Require publicly visible stable specifications for IANA registrations

[selfissued]

The COSE Header Parameter Registry in Section 15.2 describes the “specification” registration parameter as “This contains a pointer to the specification defining the header field (where public).” It’s not reasonable for people to be able reserve values in our registries without providing a publicly visible stable specification defining the meaning of the value. Please delete the “(where public)” and similar phrases such as “(if publicly available)” and “if one exists” from all the registries.

[jimsch]

You seem to have missed the entire purpose of the private registration section of the registry. The entire object is to allow for individuals and companies to register the usage of a code point and allow for it to be assigned specifically to that owner for a specific purpose. There are many reasons for not wanting to provide a specification for an item to the general public, including doing testing of some type.

Nothing should be done to address this issue except close it.

[selfissued]

If we were registering a plentiful resource, then I would agree with you, but there's a limited quantify of short integers, which is what we're talking about registering there. It's not too much to ask for a publicly visible specification saying what a value means so that it can be used in an interoperable manner in exchange for dedicating one of the rare small integers. For testing, private use values can be used from the <-65536 range, which needn't be registered, so the needs for private testing and private deployments would still be met.

[jimsch]

The range for first come, first serve, which is where I would expect this to be generally done, starts with the > 65536 range. The private range works for testing, but not for deployment except for closed systems. Numbers in the lower positive range could be issued on a early basis in which case the specification might not be immediately required. Again a case where the spec is not registered. There is no real shortage of points to register in and there would be more careful monitoring of the smaller number range.

[selfissued]

As far as I can tell, there was no action taken in response to this issue. I therefore request that either the action taken be pointed out so that it can be reviewed or the issue be reopened. Thank you.

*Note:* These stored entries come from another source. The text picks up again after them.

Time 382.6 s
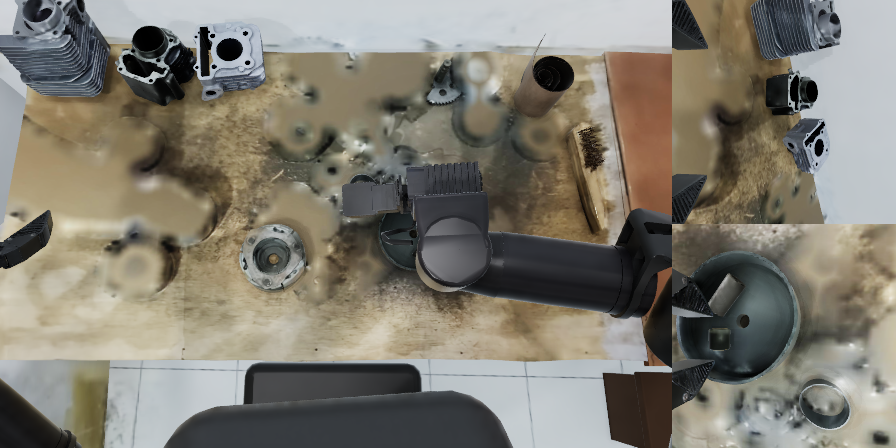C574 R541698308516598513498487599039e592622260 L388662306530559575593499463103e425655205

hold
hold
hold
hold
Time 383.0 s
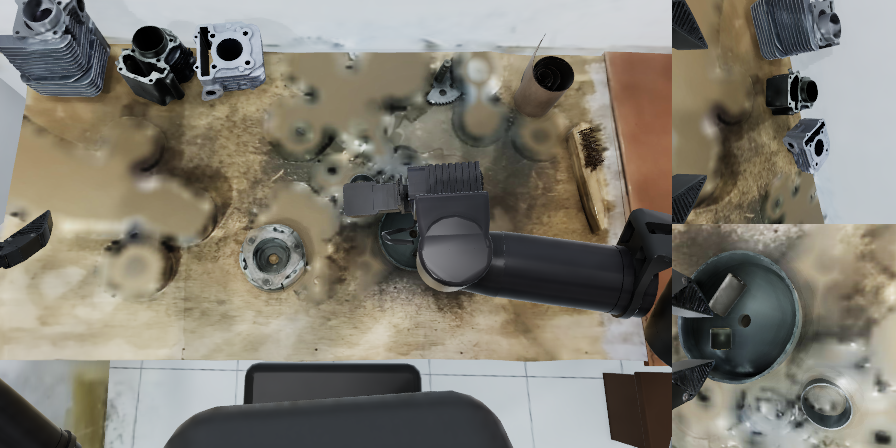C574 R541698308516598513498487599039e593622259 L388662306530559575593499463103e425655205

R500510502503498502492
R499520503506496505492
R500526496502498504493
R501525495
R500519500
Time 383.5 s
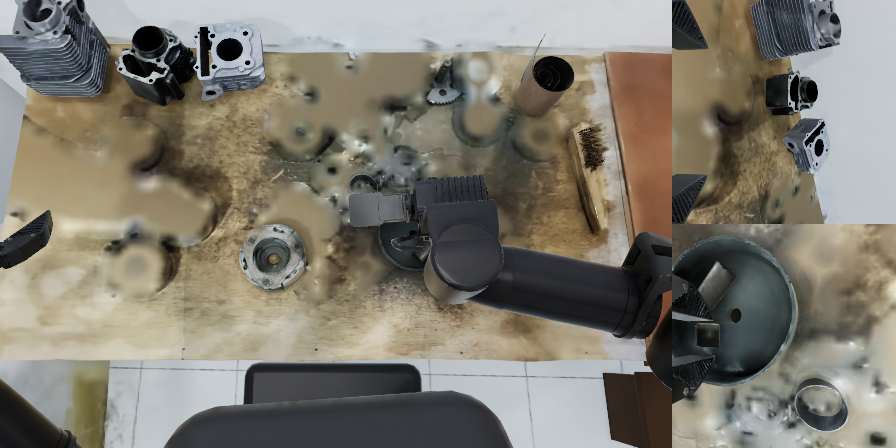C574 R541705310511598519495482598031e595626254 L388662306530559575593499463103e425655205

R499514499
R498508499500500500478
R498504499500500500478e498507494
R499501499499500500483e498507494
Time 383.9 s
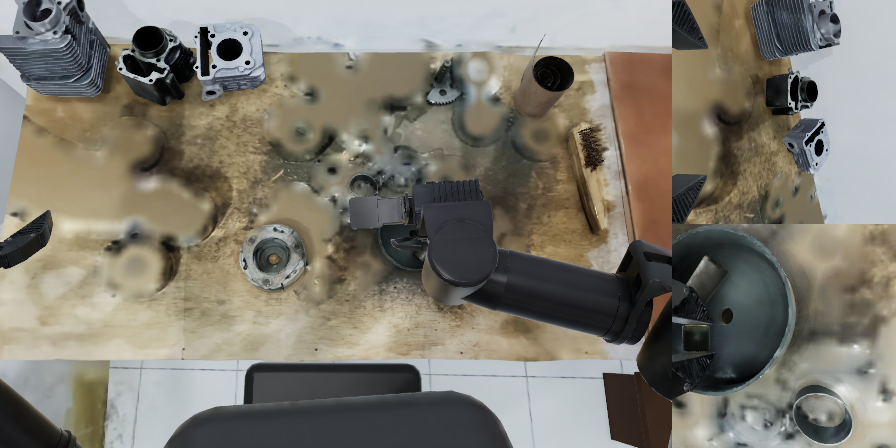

At a minimum, I would suggest that the instructions to the designated experts be updated to incorporate a description of the number allocation discipline Jim suggests. In particular, the "careful monitoring of the smaller number range" should be described. I would think that this monitoring should include requiring a publicly visible specification as a condition for allocating this scarce resource.

[hannestschofenig]

Here are my thoughts on the topic Mike raised.

In summary, the COSE Header Parameter Registry contains an address space that is divided into different ranges (each with a different policy), namely: [I only focus on the integer values below.]

• 1 - 255: Standards Track Document required.
• 256 - 65535: Specification Required
• 65535>: first come, first served
• -1 to -65536: delegated to the "COSE Header Algorithm Label" registry.
• Integer values beyond -65536: private use.

I agree with Mike that we should require a publically available specification with some level of review. The First Come, First Served policy does not give us what we want. For this reason, I would get rid of the first come, first serve registry range and merge it with the Specification Required range. I believe we will increase interoperability when companies are not introducing random parameters but the bar with specification required is not that high either.

Additionally, I also don't like the idea of having a label be either an integer or a string. Why cannot we just use integers? This sounds like introducing options for no good reasons that just increase the implementation complexity.

The text in the first paragraph of Section 16.2. "COSE Header Parameter Registry" of https://tools.ietf.org/html/draft-ietf-cose-msg-08#section-16.2 says: " The registery is to be created as Expert Review Required."

This is clearly wrong given the text that follows afterwards. I suggest that this sentence is removed.

[jricher]

Re-opening for further discussion.

[selfissued]

See the thread with Jim and I discussing this at https://mailarchive.ietf.org/arch/msg/cose/okLF3q9KvRg-FmacxJlJKCytJJE.

[selfissued]

If a message sent by your system to my system requires interoperability on the use of a code point, then it should be registered and a public description should be available of what it means, which is necessary for interoperability among non-affiliated parties.

Asking people to define what a code point means at the time it's being registered is by no means onerous.

Since this action has not been taken, it is incorrect to categorize this issue as "complete". Also, like other issues, it would be useful to have others weigh in beyond Jim and myself.

[jimsch]

If a message is sent from my system to your system and it is not required that you understand the attribute, then it is necessary that you do not define an attribute at the same code point and it is not necessary that you understand this code point.

Information that is company private should be able to remain company private and it should be able to be updated at any time by the company without having to publish new documents.

This is what this allows for and is a totally reasonable issue. This corresponds to using the public header parameter names defined in JOSE.